Jeanne Rathbone


I did my apprenticeship on the comedy circuit around London and then decided to turn it into a one woman show to take to the Edinburgh Festival. I did not want to continue on the circuit as it is lonely and not welcoming to an older, female- a bit of a freak- because I ticked the diversity boxes. As there was and is, a shortage of women on the comedy circuit female comedians get little opportunity to meet and support each other women. There is often only a token female in the line up at comedy club nights. I did gig with Caroline Aherne when she was Sister Mary Immaculate at Up the Creek and with Jo Brand. I don’t think that things have much improved in the twenty years since I was gigging despite the efforts of FUNNY WOMEN who have some great female comedy acts in their shows leading up to their awards. So, many of those funny women participants won’t go near the comedy circuit ghetto as they don’t want to be shoehorned into the narrow confines of it as there is little room for variety and subtlety in it. We still need more variety but burlesque is not the answer.

The nicest comedian I encountered on the circuit was Harry Hill and the nastiest Ian Cognito.

After the first few days in Edinburgh I was also cured of the idea of being a solo performer and didn’t enjoy hanging around all day for an evening performance.

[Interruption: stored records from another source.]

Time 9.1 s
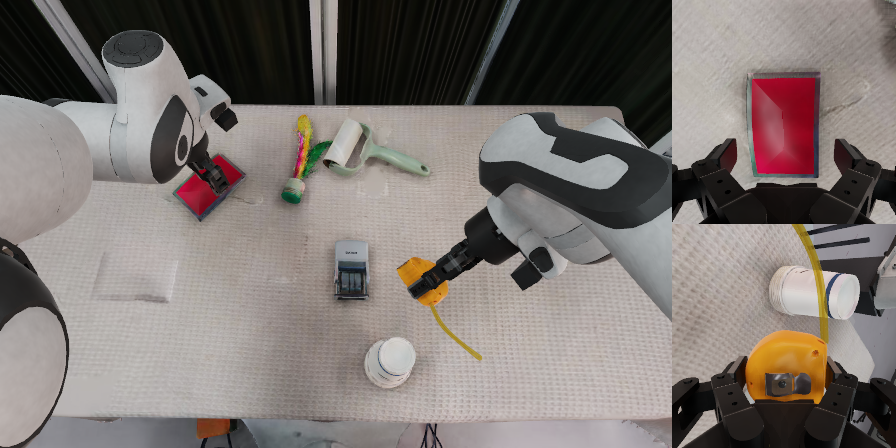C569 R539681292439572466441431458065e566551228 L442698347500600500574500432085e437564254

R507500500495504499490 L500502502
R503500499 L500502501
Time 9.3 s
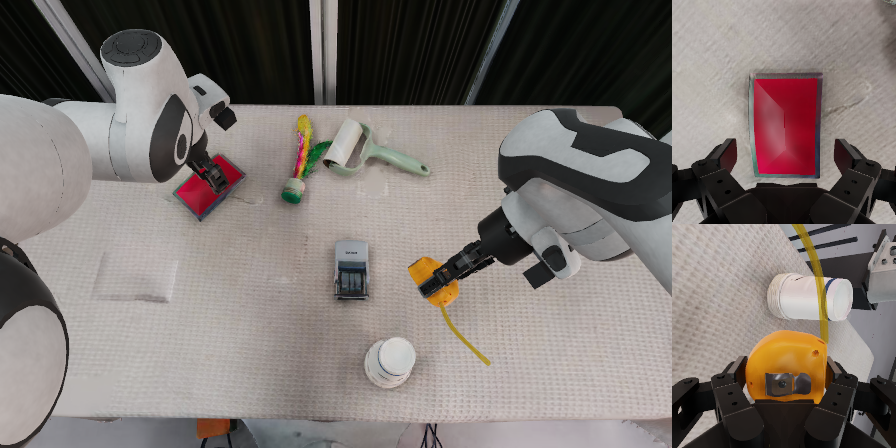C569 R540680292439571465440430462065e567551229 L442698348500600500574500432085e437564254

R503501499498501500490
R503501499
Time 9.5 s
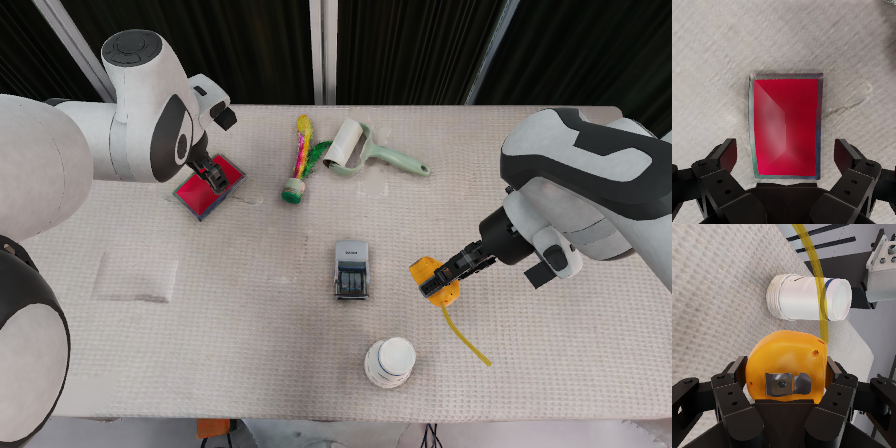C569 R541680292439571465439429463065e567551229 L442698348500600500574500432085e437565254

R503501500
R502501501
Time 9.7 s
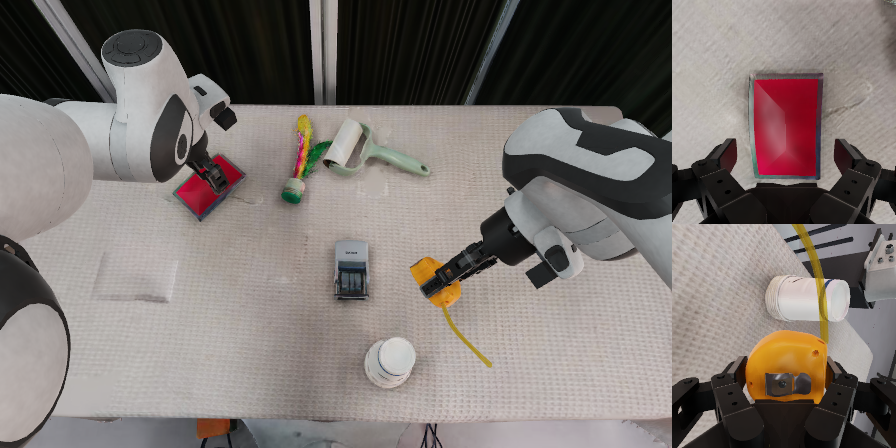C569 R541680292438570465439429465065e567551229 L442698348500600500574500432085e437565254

Then I thought that working with an ensemble might be the solution. I had performed on an all women bill at the Tom Allen Arts Centre and suggested to Viv Stevens and Lucy Bagley, an actress who performed as Miss Jessop that we set up as a group as  TWO WIVES AND A SPINSTER. We did a few gigs – Cheltenham and Bath Fringe Festivals and Luton Arts Centre. At the same time I suggested the same to three Irish guys on the circuit  Harvey O’Leary Kevin Hayes and Jerry Kennedy as MC and myself as THE CRACK PACK.  Again, the coordinating of calendars and the promotional work became too tedious. I just didn’t have the fire in my belly/need to perform strong enough. I didn’t have the passion or commitment but I enjoyed the whole experience and glad I tried it. I appreciated getting the reviews from the Edinburgh festival and the 4 stars ****  it’s something to tell the grandchildren and, of course, the review that compared me to the oddfather of alternative comedy Dave Allen whose funeral I conducted when I had become a humanist celebrant.

Sheela-na-Gig. “The Irish female Rab C. Nesbitt.” Scotland on Sunday.

Sheela-na-Gig. “Carnal comedy as the hilarious Irish comic lures you into her erogenous zone”.

Sheela-na-Gig. “Bawdy, very funny and hard-hitting”  The Galway Advertiser.


Sheela-na-Gig  (Calton Centre)

Comedy ****

The title of this ribald one-woman show refers to the masturbating female figures found on cornerstones on castles and churches all over Ireland, medieval assaults on male conceit and prudery.

Jeanne Egan is their modern-day counterpart. Her hour-long monologue explores vanity and hypocrisy in a fiercely funny way. Egan, originally from the west of Ireland now based in London, is an alcohol counsellor by day. She has a perceptive eye and attuned ear for the ridiculous.

Minimal props, a penis-shaped false nose and some Playboy pin-ups are used to devastating effect. If male virility is your thing, you had better avoid this show, though it could be exactly what you need.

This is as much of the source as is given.